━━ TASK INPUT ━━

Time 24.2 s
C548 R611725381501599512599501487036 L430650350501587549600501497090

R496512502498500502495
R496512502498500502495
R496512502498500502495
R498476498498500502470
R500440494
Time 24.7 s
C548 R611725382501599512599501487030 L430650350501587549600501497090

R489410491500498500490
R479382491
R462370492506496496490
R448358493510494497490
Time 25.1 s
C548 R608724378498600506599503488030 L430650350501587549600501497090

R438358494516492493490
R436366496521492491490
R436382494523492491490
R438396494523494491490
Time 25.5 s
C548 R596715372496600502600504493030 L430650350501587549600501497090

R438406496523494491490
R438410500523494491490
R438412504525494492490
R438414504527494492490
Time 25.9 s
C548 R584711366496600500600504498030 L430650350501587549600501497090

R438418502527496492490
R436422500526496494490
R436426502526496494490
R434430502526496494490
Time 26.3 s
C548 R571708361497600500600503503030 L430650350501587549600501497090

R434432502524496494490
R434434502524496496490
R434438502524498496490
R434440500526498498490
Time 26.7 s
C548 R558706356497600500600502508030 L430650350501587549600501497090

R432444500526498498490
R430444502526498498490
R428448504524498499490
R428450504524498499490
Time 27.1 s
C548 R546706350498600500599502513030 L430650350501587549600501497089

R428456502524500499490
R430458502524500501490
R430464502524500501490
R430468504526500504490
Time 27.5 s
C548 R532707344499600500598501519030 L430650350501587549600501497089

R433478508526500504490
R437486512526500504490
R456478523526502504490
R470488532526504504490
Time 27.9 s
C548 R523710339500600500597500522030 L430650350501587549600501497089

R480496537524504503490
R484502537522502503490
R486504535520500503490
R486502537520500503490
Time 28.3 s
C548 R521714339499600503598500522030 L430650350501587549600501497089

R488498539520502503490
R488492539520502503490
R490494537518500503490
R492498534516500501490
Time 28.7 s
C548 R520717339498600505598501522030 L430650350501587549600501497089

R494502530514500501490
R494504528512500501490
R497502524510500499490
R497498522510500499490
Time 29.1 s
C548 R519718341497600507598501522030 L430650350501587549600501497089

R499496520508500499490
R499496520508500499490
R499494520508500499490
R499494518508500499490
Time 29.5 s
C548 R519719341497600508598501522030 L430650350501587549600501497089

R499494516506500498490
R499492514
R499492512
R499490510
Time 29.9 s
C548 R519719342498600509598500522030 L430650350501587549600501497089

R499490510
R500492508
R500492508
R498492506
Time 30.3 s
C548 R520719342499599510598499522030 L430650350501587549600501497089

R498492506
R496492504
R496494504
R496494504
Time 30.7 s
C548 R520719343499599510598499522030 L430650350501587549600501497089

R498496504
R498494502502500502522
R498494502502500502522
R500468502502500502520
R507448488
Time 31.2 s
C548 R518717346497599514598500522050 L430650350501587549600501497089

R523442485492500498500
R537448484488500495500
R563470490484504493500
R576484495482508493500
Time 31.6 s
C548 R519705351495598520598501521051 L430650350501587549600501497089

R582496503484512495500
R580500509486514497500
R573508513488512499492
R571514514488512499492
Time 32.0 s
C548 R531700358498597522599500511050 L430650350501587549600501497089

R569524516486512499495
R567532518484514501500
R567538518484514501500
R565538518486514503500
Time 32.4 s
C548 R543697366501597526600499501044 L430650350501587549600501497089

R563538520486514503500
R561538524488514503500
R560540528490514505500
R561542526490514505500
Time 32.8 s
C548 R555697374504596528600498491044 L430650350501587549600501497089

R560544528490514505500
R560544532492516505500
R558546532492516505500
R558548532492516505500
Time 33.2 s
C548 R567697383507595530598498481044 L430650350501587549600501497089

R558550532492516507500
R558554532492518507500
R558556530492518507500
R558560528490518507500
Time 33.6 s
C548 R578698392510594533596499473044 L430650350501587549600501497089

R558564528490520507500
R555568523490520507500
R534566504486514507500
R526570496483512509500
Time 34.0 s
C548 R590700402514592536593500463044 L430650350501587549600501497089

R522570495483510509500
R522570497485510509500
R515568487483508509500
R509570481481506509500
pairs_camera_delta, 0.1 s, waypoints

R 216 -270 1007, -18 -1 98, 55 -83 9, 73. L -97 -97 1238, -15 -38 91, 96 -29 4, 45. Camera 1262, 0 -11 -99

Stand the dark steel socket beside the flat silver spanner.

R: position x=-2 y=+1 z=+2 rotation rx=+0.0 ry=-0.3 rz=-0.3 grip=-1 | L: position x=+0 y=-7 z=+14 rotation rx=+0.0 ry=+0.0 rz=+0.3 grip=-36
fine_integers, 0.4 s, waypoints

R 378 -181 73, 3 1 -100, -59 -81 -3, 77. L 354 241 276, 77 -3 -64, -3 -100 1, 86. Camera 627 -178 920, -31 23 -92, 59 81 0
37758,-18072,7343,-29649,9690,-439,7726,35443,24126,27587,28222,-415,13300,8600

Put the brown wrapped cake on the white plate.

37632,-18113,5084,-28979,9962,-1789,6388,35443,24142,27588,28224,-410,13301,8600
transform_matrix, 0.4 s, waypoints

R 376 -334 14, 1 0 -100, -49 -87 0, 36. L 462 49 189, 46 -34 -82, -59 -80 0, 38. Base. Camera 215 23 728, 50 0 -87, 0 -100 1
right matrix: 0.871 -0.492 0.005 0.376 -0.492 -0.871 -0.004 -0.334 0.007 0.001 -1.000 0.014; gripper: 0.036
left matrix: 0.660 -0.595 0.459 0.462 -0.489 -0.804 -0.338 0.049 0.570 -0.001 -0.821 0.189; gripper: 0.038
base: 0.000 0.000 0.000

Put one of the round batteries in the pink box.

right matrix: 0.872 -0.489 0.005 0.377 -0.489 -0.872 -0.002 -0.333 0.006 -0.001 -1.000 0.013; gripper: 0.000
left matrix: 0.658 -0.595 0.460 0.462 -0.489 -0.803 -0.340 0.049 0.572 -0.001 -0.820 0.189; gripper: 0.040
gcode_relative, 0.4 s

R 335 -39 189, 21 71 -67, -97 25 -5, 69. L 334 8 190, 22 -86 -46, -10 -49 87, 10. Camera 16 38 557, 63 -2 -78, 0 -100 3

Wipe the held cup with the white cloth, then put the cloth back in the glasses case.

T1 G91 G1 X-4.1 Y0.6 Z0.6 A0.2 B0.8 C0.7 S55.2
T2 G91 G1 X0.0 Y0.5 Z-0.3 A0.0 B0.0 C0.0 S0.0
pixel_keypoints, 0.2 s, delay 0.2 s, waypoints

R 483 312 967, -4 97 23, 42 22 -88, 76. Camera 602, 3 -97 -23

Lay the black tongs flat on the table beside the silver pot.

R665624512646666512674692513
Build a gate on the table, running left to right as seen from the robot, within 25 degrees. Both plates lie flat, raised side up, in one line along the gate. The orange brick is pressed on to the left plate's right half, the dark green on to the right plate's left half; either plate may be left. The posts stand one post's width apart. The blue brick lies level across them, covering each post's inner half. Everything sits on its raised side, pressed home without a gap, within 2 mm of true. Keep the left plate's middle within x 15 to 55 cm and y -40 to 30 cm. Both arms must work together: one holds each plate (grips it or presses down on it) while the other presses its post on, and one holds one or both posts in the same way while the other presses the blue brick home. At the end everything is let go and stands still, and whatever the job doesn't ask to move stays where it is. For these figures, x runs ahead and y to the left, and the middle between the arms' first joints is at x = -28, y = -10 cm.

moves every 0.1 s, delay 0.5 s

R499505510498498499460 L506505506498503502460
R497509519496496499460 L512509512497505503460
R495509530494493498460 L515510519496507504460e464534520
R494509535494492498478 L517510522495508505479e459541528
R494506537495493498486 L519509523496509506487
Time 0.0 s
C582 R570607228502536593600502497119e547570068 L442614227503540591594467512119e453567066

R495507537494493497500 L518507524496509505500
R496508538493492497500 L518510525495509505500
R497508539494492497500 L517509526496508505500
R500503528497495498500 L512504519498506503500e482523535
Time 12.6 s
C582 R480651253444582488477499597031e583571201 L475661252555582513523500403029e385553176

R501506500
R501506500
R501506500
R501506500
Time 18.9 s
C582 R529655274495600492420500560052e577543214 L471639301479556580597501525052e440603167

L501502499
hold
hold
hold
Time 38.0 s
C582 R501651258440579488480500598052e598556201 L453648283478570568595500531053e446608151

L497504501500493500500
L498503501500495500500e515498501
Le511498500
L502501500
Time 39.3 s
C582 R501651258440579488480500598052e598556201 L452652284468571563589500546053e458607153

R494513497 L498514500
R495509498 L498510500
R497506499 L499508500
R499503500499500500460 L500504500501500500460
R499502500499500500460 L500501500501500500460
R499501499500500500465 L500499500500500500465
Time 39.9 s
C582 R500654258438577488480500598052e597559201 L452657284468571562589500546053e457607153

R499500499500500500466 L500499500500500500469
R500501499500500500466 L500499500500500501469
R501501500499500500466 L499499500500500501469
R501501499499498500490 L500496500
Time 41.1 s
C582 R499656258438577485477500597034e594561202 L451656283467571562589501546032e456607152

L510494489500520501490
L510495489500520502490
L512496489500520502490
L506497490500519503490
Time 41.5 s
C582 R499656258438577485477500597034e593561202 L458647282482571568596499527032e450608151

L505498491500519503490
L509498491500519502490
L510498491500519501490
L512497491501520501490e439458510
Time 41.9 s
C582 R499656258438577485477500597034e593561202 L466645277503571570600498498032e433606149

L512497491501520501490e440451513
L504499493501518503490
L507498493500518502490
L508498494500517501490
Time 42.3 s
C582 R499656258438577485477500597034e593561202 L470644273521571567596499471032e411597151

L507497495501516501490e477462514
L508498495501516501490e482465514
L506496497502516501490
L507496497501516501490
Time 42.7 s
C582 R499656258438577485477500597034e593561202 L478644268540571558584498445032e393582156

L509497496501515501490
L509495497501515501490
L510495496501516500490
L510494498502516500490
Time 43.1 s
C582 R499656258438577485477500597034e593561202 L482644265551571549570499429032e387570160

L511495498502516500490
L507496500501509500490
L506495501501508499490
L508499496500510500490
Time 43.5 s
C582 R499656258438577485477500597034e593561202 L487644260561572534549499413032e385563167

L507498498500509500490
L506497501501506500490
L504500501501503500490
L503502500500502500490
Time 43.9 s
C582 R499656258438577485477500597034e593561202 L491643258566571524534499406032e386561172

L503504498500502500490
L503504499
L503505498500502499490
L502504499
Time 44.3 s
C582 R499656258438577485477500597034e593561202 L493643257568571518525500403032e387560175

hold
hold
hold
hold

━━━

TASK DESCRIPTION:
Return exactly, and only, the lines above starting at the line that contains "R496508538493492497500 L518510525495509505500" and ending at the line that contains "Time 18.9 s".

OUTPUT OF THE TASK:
R496508538493492497500 L518510525495509505500
R497508539494492497500 L517509526496508505500
R500503528497495498500 L512504519498506503500e482523535
Time 12.6 s
C582 R480651253444582488477499597031e583571201 L475661252555582513523500403029e385553176

R501506500
R501506500
R501506500
R501506500
Time 18.9 s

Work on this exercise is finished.